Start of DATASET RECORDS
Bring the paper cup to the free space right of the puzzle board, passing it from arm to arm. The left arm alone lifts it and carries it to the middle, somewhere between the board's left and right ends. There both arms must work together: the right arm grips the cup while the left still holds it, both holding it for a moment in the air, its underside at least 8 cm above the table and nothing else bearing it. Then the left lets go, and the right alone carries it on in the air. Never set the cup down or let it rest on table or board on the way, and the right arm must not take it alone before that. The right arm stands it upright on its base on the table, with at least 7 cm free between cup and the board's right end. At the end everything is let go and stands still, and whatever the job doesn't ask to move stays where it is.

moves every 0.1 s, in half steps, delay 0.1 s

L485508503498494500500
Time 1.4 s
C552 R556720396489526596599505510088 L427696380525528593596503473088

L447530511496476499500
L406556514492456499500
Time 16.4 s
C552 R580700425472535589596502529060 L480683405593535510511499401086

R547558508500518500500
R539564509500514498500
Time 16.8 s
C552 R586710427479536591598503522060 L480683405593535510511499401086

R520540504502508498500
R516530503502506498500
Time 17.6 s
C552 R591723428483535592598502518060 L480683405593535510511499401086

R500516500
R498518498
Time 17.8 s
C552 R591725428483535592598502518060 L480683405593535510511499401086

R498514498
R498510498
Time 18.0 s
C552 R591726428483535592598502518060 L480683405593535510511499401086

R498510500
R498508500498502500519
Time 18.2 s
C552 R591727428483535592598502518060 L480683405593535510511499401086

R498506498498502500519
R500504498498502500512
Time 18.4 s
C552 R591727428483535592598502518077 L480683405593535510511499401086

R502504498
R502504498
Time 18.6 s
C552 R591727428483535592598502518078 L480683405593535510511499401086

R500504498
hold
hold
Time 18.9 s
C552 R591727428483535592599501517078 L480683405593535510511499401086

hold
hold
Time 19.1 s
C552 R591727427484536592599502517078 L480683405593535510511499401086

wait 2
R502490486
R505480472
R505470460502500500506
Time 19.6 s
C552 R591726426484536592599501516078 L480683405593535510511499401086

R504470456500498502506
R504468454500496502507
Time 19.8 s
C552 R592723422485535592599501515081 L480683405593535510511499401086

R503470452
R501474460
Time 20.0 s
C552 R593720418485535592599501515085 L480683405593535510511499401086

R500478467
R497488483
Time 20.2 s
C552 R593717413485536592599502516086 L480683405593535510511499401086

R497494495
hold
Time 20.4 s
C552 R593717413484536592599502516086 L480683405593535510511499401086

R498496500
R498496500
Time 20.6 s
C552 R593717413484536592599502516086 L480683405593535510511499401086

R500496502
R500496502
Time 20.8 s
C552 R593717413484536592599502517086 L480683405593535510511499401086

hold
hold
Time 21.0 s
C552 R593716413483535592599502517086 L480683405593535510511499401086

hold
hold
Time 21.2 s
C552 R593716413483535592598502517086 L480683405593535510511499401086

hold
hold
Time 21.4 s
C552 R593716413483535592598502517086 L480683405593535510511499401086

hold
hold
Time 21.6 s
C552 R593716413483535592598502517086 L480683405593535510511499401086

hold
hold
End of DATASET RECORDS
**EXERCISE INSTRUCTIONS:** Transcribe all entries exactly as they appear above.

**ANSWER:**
Bring the paper cup to the free space right of the puzzle board, passing it from arm to arm. The left arm alone lifts it and carries it to the middle, somewhere between the board's left and right ends. There both arms must work together: the right arm grips the cup while the left still holds it, both holding it for a moment in the air, its underside at least 8 cm above the table and nothing else bearing it. Then the left lets go, and the right alone carries it on in the air. Never set the cup down or let it rest on table or board on the way, and the right arm must not take it alone before that. The right arm stands it upright on its base on the table, with at least 7 cm free between cup and the board's right end. At the end everything is let go and stands still, and whatever the job doesn't ask to move stays where it is.

moves every 0.1 s, in half steps, delay 0.1 s

L485508503498494500500
Time 1.4 s
C552 R556720396489526596599505510088 L427696380525528593596503473088

L447530511496476499500
L406556514492456499500
Time 16.4 s
C552 R580700425472535589596502529060 L480683405593535510511499401086

R547558508500518500500
R539564509500514498500
Time 16.8 s
C552 R586710427479536591598503522060 L480683405593535510511499401086

R520540504502508498500
R516530503502506498500
Time 17.6 s
C552 R591723428483535592598502518060 L480683405593535510511499401086

R500516500
R498518498
Time 17.8 s
C552 R591725428483535592598502518060 L480683405593535510511499401086

R498514498
R498510498
Time 18.0 s
C552 R591726428483535592598502518060 L480683405593535510511499401086

R498510500
R498508500498502500519
Time 18.2 s
C552 R591727428483535592598502518060 L480683405593535510511499401086

R498506498498502500519
R500504498498502500512
Time 18.4 s
C552 R591727428483535592598502518077 L480683405593535510511499401086

R502504498
R502504498
Time 18.6 s
C552 R591727428483535592598502518078 L480683405593535510511499401086

R500504498
hold
hold
Time 18.9 s
C552 R591727428483535592599501517078 L480683405593535510511499401086

hold
hold
Time 19.1 s
C552 R591727427484536592599502517078 L480683405593535510511499401086

wait 2
R502490486
R505480472
R505470460502500500506
Time 19.6 s
C552 R591726426484536592599501516078 L480683405593535510511499401086

R504470456500498502506
R504468454500496502507
Time 19.8 s
C552 R592723422485535592599501515081 L480683405593535510511499401086

R503470452
R501474460
Time 20.0 s
C552 R593720418485535592599501515085 L480683405593535510511499401086

R500478467
R497488483
Time 20.2 s
C552 R593717413485536592599502516086 L480683405593535510511499401086

R497494495
hold
Time 20.4 s
C552 R593717413484536592599502516086 L480683405593535510511499401086

R498496500
R498496500
Time 20.6 s
C552 R593717413484536592599502516086 L480683405593535510511499401086

R500496502
R500496502
Time 20.8 s
C552 R593717413484536592599502517086 L480683405593535510511499401086

hold
hold
Time 21.0 s
C552 R593716413483535592599502517086 L480683405593535510511499401086

hold
hold
Time 21.2 s
C552 R593716413483535592598502517086 L480683405593535510511499401086

hold
hold
Time 21.4 s
C552 R593716413483535592598502517086 L480683405593535510511499401086

hold
hold
Time 21.6 s
C552 R593716413483535592598502517086 L480683405593535510511499401086

hold
hold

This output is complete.